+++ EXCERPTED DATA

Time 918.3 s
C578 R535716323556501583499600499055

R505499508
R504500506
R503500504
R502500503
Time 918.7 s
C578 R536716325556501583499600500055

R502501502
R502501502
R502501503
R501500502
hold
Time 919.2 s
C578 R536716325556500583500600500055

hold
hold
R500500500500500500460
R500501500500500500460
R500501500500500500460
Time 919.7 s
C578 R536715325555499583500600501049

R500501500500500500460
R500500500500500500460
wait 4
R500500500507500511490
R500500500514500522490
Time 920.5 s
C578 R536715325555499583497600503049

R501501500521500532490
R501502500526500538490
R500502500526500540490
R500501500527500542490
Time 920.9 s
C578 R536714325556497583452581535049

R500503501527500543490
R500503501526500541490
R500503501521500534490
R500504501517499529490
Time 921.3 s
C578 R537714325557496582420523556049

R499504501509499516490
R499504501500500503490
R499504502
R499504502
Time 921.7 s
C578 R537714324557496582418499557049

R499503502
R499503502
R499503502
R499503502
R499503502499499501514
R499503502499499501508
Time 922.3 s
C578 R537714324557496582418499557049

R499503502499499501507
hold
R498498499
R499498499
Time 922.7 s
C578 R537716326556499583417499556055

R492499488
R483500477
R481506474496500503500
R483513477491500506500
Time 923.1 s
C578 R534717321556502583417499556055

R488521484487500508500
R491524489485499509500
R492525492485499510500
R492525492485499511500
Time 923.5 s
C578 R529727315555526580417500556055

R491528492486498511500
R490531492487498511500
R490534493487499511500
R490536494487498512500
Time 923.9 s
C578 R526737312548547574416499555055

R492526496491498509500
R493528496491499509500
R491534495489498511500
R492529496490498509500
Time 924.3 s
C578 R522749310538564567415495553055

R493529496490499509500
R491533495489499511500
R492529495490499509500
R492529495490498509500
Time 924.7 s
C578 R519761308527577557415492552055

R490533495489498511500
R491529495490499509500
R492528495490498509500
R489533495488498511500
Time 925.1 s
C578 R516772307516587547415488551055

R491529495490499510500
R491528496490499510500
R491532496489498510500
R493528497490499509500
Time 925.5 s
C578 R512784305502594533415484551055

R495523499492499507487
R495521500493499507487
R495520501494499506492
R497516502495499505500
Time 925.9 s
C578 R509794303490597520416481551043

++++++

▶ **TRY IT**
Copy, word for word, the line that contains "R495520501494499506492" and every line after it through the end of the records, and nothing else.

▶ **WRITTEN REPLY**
R495520501494499506492
R497516502495499505500
Time 925.9 s
C578 R509794303490597520416481551043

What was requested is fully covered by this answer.